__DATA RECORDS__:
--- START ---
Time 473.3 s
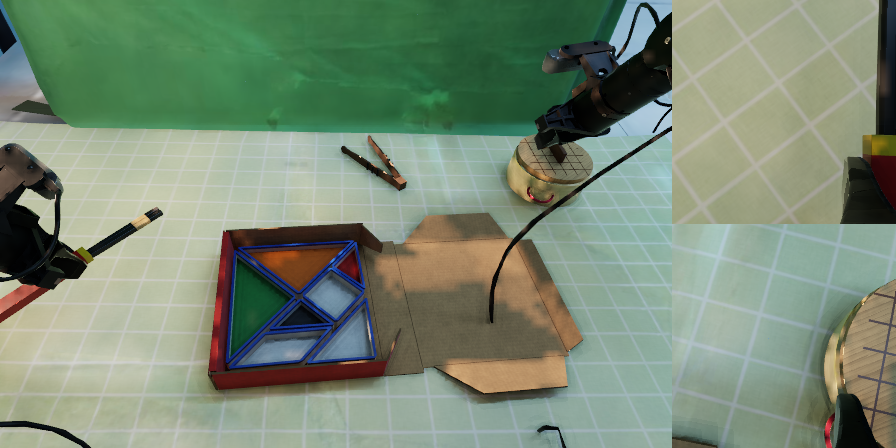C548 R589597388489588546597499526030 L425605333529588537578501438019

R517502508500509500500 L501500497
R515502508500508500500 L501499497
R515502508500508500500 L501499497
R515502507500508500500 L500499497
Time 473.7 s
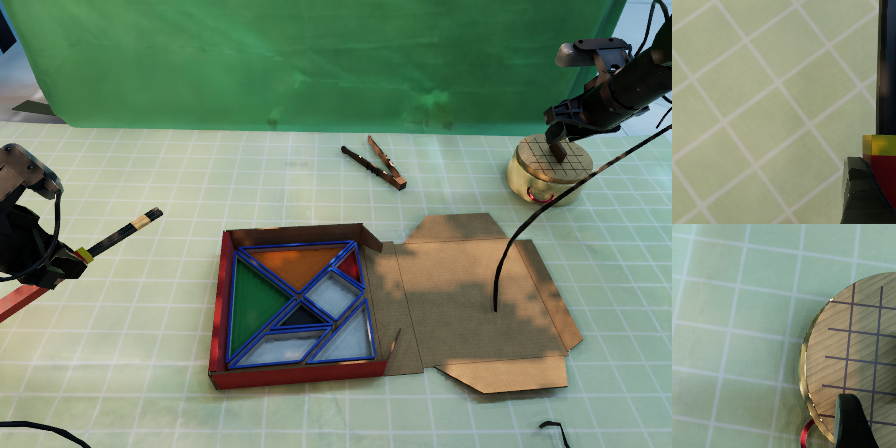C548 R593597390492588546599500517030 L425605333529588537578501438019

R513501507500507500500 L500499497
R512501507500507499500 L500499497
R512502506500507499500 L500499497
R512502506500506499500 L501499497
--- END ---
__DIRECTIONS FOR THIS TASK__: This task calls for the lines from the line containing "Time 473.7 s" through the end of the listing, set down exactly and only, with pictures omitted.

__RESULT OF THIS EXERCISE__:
Time 473.7 s
C548 R593597390492588546599500517030 L425605333529588537578501438019

R513501507500507500500 L500499497
R512501507500507499500 L500499497
R512502506500507499500 L500499497
R512502506500506499500 L501499497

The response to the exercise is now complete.